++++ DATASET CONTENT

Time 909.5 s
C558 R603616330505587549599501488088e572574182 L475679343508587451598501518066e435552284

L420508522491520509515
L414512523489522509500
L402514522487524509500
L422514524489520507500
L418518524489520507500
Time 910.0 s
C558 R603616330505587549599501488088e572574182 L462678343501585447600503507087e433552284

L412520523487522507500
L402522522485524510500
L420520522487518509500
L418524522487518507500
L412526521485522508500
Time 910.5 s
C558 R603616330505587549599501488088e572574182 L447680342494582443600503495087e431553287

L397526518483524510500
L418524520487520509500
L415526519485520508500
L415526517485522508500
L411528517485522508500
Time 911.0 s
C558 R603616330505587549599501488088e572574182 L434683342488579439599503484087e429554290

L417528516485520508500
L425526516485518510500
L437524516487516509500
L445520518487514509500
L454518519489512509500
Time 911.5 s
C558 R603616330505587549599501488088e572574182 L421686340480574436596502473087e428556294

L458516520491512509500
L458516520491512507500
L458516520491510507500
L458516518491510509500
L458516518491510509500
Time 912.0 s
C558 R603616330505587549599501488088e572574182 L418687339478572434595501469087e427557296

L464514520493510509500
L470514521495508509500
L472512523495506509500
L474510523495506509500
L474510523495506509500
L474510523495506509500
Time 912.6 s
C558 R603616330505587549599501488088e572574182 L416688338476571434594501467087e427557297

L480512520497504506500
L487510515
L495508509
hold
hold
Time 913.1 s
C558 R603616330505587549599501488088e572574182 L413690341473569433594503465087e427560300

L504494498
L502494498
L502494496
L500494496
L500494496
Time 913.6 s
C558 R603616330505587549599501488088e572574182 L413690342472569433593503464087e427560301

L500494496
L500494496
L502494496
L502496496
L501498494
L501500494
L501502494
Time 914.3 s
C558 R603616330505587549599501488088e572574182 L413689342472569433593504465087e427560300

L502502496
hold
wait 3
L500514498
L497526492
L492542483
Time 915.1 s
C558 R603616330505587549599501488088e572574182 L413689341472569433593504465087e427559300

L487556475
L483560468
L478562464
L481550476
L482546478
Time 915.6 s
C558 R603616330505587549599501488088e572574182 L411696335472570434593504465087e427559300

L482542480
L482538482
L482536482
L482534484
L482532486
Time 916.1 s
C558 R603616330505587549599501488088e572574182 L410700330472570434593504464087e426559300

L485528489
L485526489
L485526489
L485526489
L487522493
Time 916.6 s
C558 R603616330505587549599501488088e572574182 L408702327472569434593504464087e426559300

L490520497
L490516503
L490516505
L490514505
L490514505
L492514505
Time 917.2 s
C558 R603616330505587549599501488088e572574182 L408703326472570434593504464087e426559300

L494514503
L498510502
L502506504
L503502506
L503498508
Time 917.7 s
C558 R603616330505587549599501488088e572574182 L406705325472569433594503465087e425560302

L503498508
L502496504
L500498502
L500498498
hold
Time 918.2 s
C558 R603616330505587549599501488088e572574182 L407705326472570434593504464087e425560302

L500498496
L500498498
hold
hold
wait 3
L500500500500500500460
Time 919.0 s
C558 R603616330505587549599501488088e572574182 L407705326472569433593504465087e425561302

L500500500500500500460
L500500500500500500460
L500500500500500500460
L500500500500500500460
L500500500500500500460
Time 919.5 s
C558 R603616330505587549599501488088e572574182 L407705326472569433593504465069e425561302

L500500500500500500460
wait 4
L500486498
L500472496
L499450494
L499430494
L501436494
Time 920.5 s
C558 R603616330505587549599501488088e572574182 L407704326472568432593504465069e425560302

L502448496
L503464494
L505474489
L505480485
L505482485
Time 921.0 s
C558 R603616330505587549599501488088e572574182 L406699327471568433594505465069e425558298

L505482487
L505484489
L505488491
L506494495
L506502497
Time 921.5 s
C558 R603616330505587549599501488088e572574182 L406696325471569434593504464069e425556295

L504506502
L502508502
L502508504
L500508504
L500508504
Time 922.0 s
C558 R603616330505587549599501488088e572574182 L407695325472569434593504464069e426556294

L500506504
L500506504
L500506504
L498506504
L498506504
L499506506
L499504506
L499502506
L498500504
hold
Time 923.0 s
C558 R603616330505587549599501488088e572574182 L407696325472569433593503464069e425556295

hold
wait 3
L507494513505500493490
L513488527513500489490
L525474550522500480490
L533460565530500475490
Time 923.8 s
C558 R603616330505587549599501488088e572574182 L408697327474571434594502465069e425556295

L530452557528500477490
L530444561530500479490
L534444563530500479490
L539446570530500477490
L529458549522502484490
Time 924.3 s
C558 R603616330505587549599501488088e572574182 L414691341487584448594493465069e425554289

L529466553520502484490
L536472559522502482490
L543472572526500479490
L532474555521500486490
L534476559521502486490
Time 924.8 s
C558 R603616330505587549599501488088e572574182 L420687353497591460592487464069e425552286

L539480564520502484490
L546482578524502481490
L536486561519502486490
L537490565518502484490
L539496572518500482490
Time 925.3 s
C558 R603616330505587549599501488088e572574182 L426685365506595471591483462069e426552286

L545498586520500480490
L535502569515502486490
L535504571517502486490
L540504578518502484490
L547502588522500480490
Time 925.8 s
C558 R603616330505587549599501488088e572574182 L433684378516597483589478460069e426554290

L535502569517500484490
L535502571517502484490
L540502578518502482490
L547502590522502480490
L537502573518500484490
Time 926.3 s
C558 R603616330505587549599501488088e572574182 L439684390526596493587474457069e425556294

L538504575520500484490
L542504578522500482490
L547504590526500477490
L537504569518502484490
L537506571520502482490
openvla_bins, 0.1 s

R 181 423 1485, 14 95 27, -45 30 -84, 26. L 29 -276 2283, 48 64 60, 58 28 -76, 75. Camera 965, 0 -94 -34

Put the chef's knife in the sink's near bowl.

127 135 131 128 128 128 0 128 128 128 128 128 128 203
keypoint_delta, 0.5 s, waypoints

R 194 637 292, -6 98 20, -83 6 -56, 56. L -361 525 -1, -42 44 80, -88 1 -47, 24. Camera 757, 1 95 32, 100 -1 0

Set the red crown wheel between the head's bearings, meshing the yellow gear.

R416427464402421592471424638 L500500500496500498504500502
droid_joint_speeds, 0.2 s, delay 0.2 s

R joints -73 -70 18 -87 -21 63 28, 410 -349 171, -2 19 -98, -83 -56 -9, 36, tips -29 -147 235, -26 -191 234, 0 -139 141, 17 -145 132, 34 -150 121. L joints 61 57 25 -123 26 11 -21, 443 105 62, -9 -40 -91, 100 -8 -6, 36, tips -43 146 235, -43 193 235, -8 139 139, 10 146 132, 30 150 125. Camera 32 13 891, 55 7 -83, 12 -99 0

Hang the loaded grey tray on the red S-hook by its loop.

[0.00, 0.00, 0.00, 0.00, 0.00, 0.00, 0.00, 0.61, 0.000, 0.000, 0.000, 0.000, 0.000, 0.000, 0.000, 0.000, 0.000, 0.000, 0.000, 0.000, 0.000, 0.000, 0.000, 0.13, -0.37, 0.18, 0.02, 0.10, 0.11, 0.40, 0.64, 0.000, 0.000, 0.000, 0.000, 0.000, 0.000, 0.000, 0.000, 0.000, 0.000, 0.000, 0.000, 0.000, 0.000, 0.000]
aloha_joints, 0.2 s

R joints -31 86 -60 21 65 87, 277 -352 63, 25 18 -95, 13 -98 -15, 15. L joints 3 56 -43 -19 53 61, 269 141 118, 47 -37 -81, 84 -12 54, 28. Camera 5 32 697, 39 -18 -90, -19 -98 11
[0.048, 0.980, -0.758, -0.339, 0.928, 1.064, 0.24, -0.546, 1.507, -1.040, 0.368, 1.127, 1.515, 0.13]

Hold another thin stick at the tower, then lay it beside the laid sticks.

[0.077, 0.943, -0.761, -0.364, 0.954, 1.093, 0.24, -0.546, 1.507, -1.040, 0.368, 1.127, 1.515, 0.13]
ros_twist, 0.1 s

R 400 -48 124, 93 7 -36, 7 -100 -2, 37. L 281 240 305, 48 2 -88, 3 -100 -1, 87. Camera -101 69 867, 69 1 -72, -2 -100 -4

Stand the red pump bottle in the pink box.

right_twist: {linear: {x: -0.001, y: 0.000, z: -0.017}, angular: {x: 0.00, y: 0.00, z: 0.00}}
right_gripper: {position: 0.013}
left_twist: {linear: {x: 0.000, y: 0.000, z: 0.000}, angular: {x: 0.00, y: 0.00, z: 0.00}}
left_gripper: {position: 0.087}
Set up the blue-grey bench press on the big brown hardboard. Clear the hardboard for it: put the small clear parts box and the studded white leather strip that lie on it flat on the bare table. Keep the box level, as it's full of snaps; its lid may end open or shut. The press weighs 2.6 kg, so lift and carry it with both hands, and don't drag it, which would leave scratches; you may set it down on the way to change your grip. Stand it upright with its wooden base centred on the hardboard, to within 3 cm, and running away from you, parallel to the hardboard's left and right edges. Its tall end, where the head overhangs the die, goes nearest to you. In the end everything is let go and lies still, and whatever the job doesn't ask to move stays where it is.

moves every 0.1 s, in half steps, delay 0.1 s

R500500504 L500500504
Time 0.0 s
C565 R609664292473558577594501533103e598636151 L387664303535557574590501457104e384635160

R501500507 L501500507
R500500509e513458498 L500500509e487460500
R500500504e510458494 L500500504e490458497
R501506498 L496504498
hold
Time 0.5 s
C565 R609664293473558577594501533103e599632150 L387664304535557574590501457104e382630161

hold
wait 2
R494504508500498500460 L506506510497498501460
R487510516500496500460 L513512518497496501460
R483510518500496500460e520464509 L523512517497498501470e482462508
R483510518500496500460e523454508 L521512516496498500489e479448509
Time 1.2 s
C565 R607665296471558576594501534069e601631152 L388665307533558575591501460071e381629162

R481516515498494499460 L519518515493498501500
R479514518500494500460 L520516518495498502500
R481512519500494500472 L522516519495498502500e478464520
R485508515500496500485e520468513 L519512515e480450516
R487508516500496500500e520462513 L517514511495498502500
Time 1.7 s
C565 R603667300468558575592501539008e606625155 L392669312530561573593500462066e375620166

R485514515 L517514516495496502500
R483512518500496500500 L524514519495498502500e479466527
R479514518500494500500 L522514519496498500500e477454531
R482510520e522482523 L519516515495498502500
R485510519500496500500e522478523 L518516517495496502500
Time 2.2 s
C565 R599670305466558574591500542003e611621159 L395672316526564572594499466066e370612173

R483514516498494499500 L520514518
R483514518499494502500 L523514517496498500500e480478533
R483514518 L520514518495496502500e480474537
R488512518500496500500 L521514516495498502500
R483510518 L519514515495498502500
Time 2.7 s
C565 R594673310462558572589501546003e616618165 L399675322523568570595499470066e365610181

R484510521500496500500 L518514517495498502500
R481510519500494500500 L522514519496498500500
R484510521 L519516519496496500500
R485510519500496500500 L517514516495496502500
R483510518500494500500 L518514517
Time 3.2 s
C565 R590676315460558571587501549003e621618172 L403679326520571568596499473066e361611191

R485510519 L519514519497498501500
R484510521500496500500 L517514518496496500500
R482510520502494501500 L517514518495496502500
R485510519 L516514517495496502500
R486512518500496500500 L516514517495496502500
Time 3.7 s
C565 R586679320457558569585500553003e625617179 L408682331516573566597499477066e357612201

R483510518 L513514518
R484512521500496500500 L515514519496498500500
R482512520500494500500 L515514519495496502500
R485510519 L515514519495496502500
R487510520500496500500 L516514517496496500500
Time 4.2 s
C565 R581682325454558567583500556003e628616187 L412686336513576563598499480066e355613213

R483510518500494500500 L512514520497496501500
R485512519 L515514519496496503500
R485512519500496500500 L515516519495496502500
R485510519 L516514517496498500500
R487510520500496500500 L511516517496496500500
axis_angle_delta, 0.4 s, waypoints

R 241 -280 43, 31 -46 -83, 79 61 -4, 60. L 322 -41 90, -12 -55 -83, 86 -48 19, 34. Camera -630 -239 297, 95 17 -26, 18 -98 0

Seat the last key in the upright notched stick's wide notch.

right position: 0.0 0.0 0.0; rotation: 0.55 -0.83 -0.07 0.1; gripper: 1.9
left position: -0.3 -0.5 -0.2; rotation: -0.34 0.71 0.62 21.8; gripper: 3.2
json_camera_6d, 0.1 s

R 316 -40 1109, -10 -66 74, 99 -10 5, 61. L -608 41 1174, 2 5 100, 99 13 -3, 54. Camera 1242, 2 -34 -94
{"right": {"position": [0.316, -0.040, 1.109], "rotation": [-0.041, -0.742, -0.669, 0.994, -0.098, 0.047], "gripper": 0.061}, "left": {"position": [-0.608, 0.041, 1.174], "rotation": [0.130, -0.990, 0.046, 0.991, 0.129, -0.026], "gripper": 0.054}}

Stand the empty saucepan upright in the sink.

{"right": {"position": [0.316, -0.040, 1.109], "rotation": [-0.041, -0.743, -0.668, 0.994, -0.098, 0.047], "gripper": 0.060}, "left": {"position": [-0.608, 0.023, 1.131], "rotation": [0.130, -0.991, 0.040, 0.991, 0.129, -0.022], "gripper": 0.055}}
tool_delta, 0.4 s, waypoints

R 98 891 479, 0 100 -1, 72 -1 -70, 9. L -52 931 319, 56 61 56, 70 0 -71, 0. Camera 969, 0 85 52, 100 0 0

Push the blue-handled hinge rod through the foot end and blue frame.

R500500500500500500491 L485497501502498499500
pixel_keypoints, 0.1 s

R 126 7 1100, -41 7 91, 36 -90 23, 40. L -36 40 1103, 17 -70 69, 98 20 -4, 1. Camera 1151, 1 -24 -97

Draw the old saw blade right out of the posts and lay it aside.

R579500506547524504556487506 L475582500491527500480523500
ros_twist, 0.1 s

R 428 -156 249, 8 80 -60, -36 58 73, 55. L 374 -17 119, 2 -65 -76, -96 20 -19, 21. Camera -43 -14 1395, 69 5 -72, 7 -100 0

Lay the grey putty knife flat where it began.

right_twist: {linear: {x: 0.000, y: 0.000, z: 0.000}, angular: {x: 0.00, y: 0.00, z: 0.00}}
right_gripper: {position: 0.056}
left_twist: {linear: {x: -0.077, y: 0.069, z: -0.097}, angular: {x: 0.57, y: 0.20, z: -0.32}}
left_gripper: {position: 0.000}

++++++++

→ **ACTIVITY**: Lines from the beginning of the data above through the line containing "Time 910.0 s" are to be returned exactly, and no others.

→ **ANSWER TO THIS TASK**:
Time 909.5 s
C558 R603616330505587549599501488088e572574182 L475679343508587451598501518066e435552284

L420508522491520509515
L414512523489522509500
L402514522487524509500
L422514524489520507500
L418518524489520507500
Time 910.0 s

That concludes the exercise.